Industry Standard Approach
Often, thermostats will use PID control to regulate duty cycles. Binary decisions (appliance on/off) are made after applying a threshold to the sum of three terms: one Proportional to the controller error, another proportional to the accumulated (Integrated) error over successive time steps, and finally a term proportional to the rate of change (Derivative) of this error.
Unfortunately, tuning the PID controller takes some experimentation to get the best performance. Additionally, when the temperature dynamics change, perhaps due to design changes in the space or seasonal effects, PID control performance may degrade.
Generalizing Temperature Control Models
Thermal systems can be strongly impacted by ambient conditions but, for our smart thermostat, we want a controller robust to external influences. Further, we do not want to specialize PID control to perform well in one temperature control problem, only to find our controller fails to perform well in a setup with different temperature dynamics.
For example, given a heat source, smaller spaces will tend to concentrate heat and maintain warmer temps for the same level of ventilation or cooling. Since we want an easy, accessible smart thermostat to work with minimal setup/configuration, we need to develop a controller which can adapt to changes in the ambient environment while generalizing to setups with different dynamics.
Adaptive Control
While there are algorithms that can be used to autotune a PID controller, deciding when to retune becomes a new problem. Instead of imposing so many assumptions in our temperature control task, we explore reframing the temperature control problem in terms of a game that an AI agent plays to accumulate points.
State Information
To determine whether running an air conditioner for the next duty cycle is necessary, we periodically evaluate recent actions and environmental sensor data using recent temperature and humidity.
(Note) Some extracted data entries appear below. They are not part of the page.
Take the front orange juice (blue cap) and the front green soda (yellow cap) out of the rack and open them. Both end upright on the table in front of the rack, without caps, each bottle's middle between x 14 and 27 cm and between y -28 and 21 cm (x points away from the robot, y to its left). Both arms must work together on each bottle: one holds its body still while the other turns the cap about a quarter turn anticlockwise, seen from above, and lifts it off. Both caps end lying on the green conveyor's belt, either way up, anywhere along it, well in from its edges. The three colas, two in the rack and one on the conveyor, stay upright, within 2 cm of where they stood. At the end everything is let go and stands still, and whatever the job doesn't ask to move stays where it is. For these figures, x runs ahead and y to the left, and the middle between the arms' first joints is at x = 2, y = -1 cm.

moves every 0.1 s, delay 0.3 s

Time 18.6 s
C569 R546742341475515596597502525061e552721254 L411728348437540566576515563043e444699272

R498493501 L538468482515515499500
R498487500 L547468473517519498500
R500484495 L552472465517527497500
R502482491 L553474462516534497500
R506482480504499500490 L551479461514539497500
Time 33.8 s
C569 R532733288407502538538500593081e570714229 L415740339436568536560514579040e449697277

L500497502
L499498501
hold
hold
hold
We can incorporate this with information on the time of day or year.
Then our temperature control agent will decide at each discrete time step whether or not to activate the cooling appliance for the duration of the subsequent duty cycle.
Close Enough
Our temperature sensor will have limited precision and so, for the purposes of evaluating our model, we will regard temperatures with a small difference from the target set point as essentially equivalent.
Penalties & Rewards
If at the beginning of a cycle, the temperature lies outside of this epsilon band around the set point, we will deduct points from the running game play point total. To penalize big errors more severely, let’s choose the number of points to subtract in a way proportional to the magnitude of the temperature difference between temperature readings and our target set point.
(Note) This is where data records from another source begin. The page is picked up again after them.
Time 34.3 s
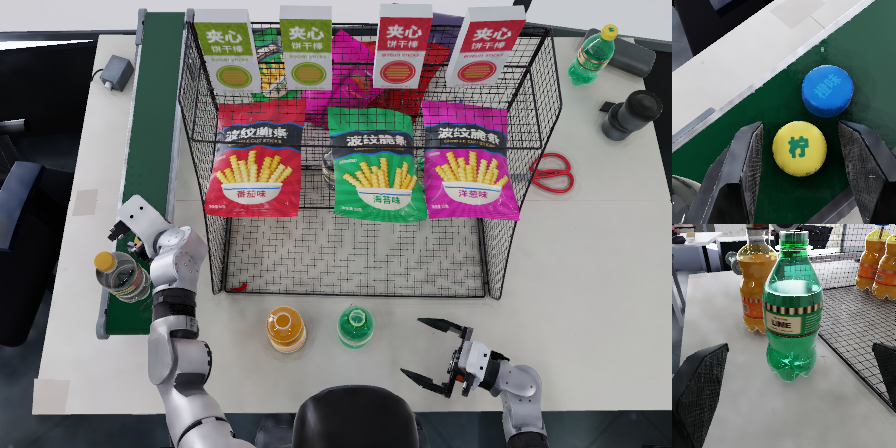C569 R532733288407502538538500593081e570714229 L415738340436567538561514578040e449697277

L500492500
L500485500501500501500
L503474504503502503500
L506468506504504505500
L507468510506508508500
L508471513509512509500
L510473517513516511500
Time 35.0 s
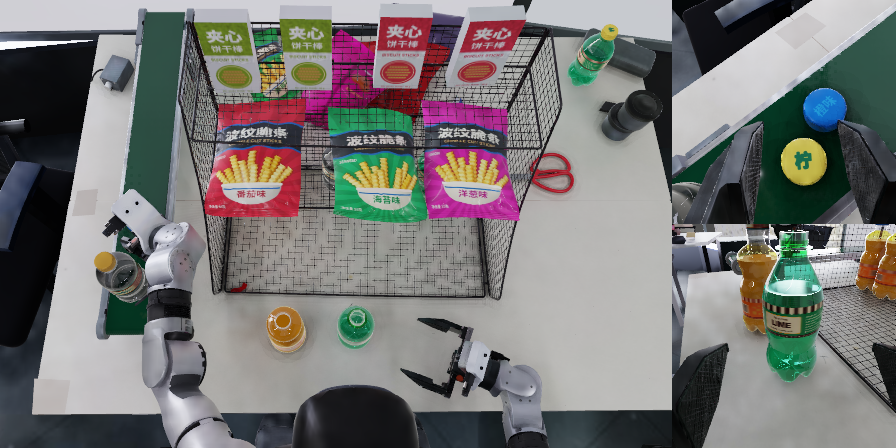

Alternatively, to reward our temperature control agent for maintaining temps near the set point, we add many points. We chose something like 10 points since we expect the order of error to be lower than ten degrees.
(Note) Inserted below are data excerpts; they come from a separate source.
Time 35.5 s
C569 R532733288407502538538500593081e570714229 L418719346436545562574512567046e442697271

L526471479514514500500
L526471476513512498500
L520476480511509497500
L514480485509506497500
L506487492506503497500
We apply a discount rate on rewards to model the temporal dependence of the current state on previous state-action decisions. We chose a discount rate of 0.5 since its powers vanish quickly in order to model a weak dependences of current state on previous states and actions.
Learning a Policy
We need to determine a policy which will use the available environmental state information as input and return a chosen action like ‘turn on the ac’ as output.
Neural networks can be great function approximators and we want to learn weights of a neural network to approximate our policy function. In this way, we will be able to apply the neural network to our state information to make decisions.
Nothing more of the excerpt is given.